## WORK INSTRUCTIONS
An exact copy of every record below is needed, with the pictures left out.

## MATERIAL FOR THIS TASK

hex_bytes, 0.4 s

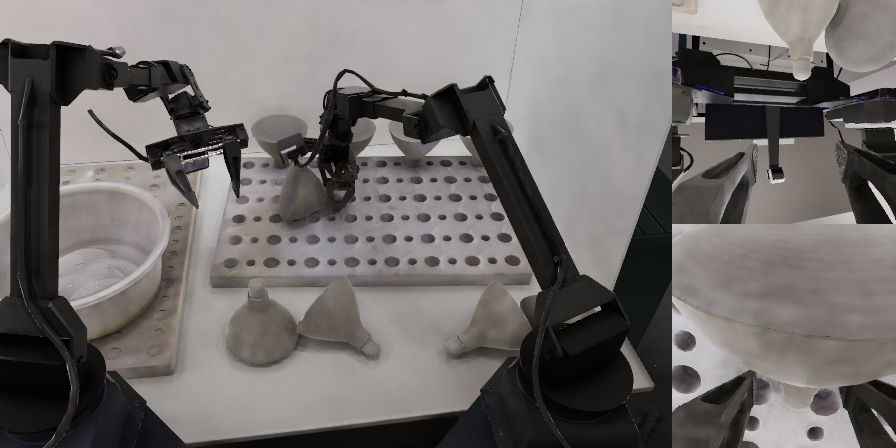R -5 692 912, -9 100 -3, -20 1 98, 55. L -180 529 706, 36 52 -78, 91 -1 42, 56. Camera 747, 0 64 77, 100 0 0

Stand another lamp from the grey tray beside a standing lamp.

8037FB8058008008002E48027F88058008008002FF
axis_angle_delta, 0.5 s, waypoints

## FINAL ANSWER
hex_bytes, 0.4 s

R -5 692 912, -9 100 -3, -20 1 98, 55. L -180 529 706, 36 52 -78, 91 -1 42, 56. Camera 747, 0 64 77, 100 0 0

Stand another lamp from the grey tray beside a standing lamp.

8037FB8058008008002E48027F88058008008002FF
axis_angle_delta, 0.5 s, waypoints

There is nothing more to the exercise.